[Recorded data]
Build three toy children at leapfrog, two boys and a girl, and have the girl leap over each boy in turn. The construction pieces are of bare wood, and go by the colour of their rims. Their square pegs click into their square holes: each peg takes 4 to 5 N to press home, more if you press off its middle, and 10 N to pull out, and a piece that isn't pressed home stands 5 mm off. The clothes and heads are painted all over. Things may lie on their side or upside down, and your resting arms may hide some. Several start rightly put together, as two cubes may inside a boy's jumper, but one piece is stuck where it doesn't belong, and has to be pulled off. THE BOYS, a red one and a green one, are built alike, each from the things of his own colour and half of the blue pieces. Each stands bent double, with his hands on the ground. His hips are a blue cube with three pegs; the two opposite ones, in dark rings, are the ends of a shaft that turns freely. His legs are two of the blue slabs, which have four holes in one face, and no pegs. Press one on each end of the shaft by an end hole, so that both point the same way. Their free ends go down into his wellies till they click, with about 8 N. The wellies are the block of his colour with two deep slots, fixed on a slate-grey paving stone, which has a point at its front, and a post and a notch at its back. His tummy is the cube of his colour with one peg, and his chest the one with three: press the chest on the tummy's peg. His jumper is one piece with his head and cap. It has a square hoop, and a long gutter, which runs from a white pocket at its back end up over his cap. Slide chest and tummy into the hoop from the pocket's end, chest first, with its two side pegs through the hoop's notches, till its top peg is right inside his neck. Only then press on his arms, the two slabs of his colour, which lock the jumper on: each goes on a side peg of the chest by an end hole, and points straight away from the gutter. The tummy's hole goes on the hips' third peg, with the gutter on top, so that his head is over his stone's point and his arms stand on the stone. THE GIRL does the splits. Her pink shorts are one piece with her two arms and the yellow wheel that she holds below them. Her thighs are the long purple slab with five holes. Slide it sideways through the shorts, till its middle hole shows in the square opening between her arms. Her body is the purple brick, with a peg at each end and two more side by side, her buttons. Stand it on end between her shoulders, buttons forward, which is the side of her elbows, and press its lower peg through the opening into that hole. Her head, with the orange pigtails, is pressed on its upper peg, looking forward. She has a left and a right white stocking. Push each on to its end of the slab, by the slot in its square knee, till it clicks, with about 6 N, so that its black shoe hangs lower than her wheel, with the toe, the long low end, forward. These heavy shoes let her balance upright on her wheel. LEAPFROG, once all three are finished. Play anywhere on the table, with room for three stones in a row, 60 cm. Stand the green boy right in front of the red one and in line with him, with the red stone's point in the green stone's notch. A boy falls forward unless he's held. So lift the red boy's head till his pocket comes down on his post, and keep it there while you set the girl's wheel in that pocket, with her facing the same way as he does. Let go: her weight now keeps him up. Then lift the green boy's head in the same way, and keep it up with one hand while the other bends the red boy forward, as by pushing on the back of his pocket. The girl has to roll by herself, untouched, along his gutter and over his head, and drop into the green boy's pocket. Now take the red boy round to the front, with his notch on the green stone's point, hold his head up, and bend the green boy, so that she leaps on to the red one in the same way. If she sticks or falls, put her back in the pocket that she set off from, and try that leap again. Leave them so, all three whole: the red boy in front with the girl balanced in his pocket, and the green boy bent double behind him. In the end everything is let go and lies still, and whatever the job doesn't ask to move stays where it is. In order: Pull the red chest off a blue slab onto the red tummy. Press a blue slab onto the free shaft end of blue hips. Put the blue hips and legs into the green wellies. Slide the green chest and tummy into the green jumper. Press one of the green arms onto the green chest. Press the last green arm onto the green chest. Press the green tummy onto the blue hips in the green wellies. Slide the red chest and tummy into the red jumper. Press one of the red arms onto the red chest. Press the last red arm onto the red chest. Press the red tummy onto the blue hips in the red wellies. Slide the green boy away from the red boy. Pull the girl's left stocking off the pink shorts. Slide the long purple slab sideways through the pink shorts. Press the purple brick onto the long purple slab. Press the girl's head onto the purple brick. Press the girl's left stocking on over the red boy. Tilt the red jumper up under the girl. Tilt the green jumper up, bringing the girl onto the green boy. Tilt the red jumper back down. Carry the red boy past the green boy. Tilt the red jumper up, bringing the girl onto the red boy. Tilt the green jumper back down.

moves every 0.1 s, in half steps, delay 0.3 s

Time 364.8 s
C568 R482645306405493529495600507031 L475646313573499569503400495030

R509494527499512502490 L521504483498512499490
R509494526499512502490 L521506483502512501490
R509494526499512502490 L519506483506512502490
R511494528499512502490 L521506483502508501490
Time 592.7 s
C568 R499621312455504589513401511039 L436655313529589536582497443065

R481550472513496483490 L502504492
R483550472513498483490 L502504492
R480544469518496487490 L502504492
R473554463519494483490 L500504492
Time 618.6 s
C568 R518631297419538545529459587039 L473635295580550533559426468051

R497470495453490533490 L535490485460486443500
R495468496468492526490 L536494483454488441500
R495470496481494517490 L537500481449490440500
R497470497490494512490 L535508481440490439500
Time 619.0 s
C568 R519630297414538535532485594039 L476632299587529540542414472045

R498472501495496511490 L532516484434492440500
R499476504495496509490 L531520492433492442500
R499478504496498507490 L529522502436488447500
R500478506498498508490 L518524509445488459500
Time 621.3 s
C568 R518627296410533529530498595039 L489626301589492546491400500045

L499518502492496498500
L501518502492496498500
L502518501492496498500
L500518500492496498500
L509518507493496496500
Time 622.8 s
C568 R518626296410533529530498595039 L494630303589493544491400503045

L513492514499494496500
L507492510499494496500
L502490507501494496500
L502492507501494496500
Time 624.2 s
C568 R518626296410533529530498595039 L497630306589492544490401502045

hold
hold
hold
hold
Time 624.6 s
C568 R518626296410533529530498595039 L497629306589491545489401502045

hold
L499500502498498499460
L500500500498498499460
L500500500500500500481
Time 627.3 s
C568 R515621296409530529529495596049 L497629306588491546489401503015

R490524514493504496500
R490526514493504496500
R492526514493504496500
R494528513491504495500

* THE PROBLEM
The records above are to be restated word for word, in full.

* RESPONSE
Build three toy children at leapfrog, two boys and a girl, and have the girl leap over each boy in turn. The construction pieces are of bare wood, and go by the colour of their rims. Their square pegs click into their square holes: each peg takes 4 to 5 N to press home, more if you press off its middle, and 10 N to pull out, and a piece that isn't pressed home stands 5 mm off. The clothes and heads are painted all over. Things may lie on their side or upside down, and your resting arms may hide some. Several start rightly put together, as two cubes may inside a boy's jumper, but one piece is stuck where it doesn't belong, and has to be pulled off. THE BOYS, a red one and a green one, are built alike, each from the things of his own colour and half of the blue pieces. Each stands bent double, with his hands on the ground. His hips are a blue cube with three pegs; the two opposite ones, in dark rings, are the ends of a shaft that turns freely. His legs are two of the blue slabs, which have four holes in one face, and no pegs. Press one on each end of the shaft by an end hole, so that both point the same way. Their free ends go down into his wellies till they click, with about 8 N. The wellies are the block of his colour with two deep slots, fixed on a slate-grey paving stone, which has a point at its front, and a post and a notch at its back. His tummy is the cube of his colour with one peg, and his chest the one with three: press the chest on the tummy's peg. His jumper is one piece with his head and cap. It has a square hoop, and a long gutter, which runs from a white pocket at its back end up over his cap. Slide chest and tummy into the hoop from the pocket's end, chest first, with its two side pegs through the hoop's notches, till its top peg is right inside his neck. Only then press on his arms, the two slabs of his colour, which lock the jumper on: each goes on a side peg of the chest by an end hole, and points straight away from the gutter. The tummy's hole goes on the hips' third peg, with the gutter on top, so that his head is over his stone's point and his arms stand on the stone. THE GIRL does the splits. Her pink shorts are one piece with her two arms and the yellow wheel that she holds below them. Her thighs are the long purple slab with five holes. Slide it sideways through the shorts, till its middle hole shows in the square opening between her arms. Her body is the purple brick, with a peg at each end and two more side by side, her buttons. Stand it on end between her shoulders, buttons forward, which is the side of her elbows, and press its lower peg through the opening into that hole. Her head, with the orange pigtails, is pressed on its upper peg, looking forward. She has a left and a right white stocking. Push each on to its end of the slab, by the slot in its square knee, till it clicks, with about 6 N, so that its black shoe hangs lower than her wheel, with the toe, the long low end, forward. These heavy shoes let her balance upright on her wheel. LEAPFROG, once all three are finished. Play anywhere on the table, with room for three stones in a row, 60 cm. Stand the green boy right in front of the red one and in line with him, with the red stone's point in the green stone's notch. A boy falls forward unless he's held. So lift the red boy's head till his pocket comes down on his post, and keep it there while you set the girl's wheel in that pocket, with her facing the same way as he does. Let go: her weight now keeps him up. Then lift the green boy's head in the same way, and keep it up with one hand while the other bends the red boy forward, as by pushing on the back of his pocket. The girl has to roll by herself, untouched, along his gutter and over his head, and drop into the green boy's pocket. Now take the red boy round to the front, with his notch on the green stone's point, hold his head up, and bend the green boy, so that she leaps on to the red one in the same way. If she sticks or falls, put her back in the pocket that she set off from, and try that leap again. Leave them so, all three whole: the red boy in front with the girl balanced in his pocket, and the green boy bent double behind him. In the end everything is let go and lies still, and whatever the job doesn't ask to move stays where it is. In order: Pull the red chest off a blue slab onto the red tummy. Press a blue slab onto the free shaft end of blue hips. Put the blue hips and legs into the green wellies. Slide the green chest and tummy into the green jumper. Press one of the green arms onto the green chest. Press the last green arm onto the green chest. Press the green tummy onto the blue hips in the green wellies. Slide the red chest and tummy into the red jumper. Press one of the red arms onto the red chest. Press the last red arm onto the red chest. Press the red tummy onto the blue hips in the red wellies. Slide the green boy away from the red boy. Pull the girl's left stocking off the pink shorts. Slide the long purple slab sideways through the pink shorts. Press the purple brick onto the long purple slab. Press the girl's head onto the purple brick. Press the girl's left stocking on over the red boy. Tilt the red jumper up under the girl. Tilt the green jumper up, bringing the girl onto the green boy. Tilt the red jumper back down. Carry the red boy past the green boy. Tilt the red jumper up, bringing the girl onto the red boy. Tilt the green jumper back down.

moves every 0.1 s, in half steps, delay 0.3 s

Time 364.8 s
C568 R482645306405493529495600507031 L475646313573499569503400495030

R509494527499512502490 L521504483498512499490
R509494526499512502490 L521506483502512501490
R509494526499512502490 L519506483506512502490
R511494528499512502490 L521506483502508501490
Time 592.7 s
C568 R499621312455504589513401511039 L436655313529589536582497443065

R481550472513496483490 L502504492
R483550472513498483490 L502504492
R480544469518496487490 L502504492
R473554463519494483490 L500504492
Time 618.6 s
C568 R518631297419538545529459587039 L473635295580550533559426468051

R497470495453490533490 L535490485460486443500
R495468496468492526490 L536494483454488441500
R495470496481494517490 L537500481449490440500
R497470497490494512490 L535508481440490439500
Time 619.0 s
C568 R519630297414538535532485594039 L476632299587529540542414472045

R498472501495496511490 L532516484434492440500
R499476504495496509490 L531520492433492442500
R499478504496498507490 L529522502436488447500
R500478506498498508490 L518524509445488459500
Time 621.3 s
C568 R518627296410533529530498595039 L489626301589492546491400500045

L499518502492496498500
L501518502492496498500
L502518501492496498500
L500518500492496498500
L509518507493496496500
Time 622.8 s
C568 R518626296410533529530498595039 L494630303589493544491400503045

L513492514499494496500
L507492510499494496500
L502490507501494496500
L502492507501494496500
Time 624.2 s
C568 R518626296410533529530498595039 L497630306589492544490401502045

hold
hold
hold
hold
Time 624.6 s
C568 R518626296410533529530498595039 L497629306589491545489401502045

hold
L499500502498498499460
L500500500498498499460
L500500500500500500481
Time 627.3 s
C568 R515621296409530529529495596049 L497629306588491546489401503015

R490524514493504496500
R490526514493504496500
R492526514493504496500
R494528513491504495500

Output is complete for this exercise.